We've known about coronaviruses for decades. They cause 20% to 30% of the common cold. They also caused very severe illnesses like SARS a number of years ago, or a form coming out of the middle East called MERS, which is a particularly lethal coronavirus infection.
So these respiratory viruses have been around with humans for a while. In fact, if you go back to Florence in the 1400s with the plague, or hantavirus in London in the 1500s, we've been sitting around infectious disease pandemics for eternity. That's part of our existence.
We already have a defense system in our bodies that deals with viruses you and I get all the time. That's why many patients out there probably had coronavirus and didn’t even know about it. They get infected and their immune system shuts down viral replication, so the virus doesn't really become a disease. It just becomes an asymptomatic infection, and then they clear the virus.
Other patients, for reasons we don't understand, get a very severe respiratory and vascular illness, and then a whole body illness that may land them in the hospital and maybe on a ventilator.

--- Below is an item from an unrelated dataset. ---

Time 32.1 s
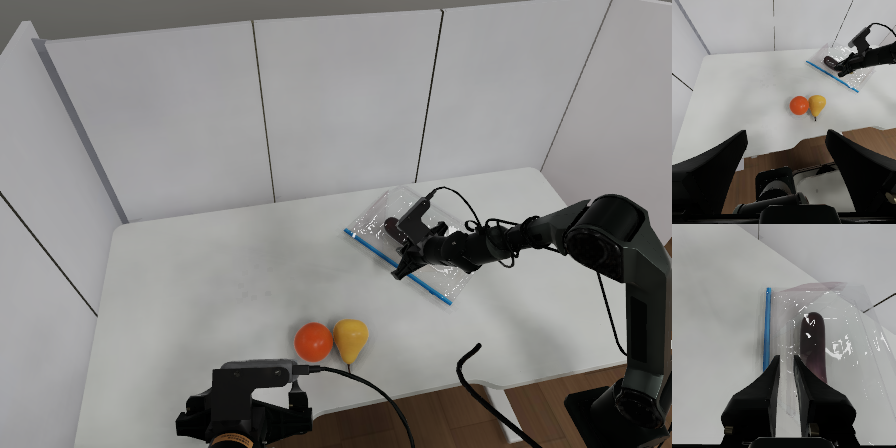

When you or I get infected by coronavirus, one way we try to eliminate it is by making antibodies against that coronavirus in order to clear the virus from our body. And that forms the basis for treatment of those patients who can't clear the virus themselves. Can we boost their immune system by giving them an antibody against the virus – similar to the one that you and I would generate if we were to clear it? That's the basis of antibody-based treatments.
The other way you could potentially treat the virus is by actually seeing where the virus has specific targets – which are only coded for by the coronavirus genome and not by the human genome – that you could inhibit with a drug. For instance, there's an enzyme called a polymerase, which allows the RNA of the virus to replicate. If you could inhibit that polymerase specifically, then the virus can’t actually replicate to form more viruses, and the infection would be gone. So those are antiviral therapies.
In some patients with severe illness, the body has an unusually strong immune reaction to this disease. And it turns out that later, when you're on the ventilator, when your lungs are filled up with fluid, one of the main culprits is not so much the virus at that point, but an overactive and dysregulated immune system.
Normally, you have an immune system to get rid of things, but if it overshoots, it becomes a problem. And that's where immunosuppressive drugs could come into play, because they actually turn down the immune system in order to treat a disease. So there really are two forms of treatment: antiviral therapy, and then immunosuppressive therapy later on.
Roche is partnering in consortiums across the globe, in industry and governments and hospitals, to see how we can complement what others are offering. And we've been doing this all at the same time the pandemic was coming, flattening out and rising again.
It could come back seasonally, just like influenza. Roche has experience in dealing with pandemics and epidemics with influenza, and that’s one of the reasons companies are coming to us to ask for assistance and collaboration in developing their medicines. Now more than ever, partnerships are essential.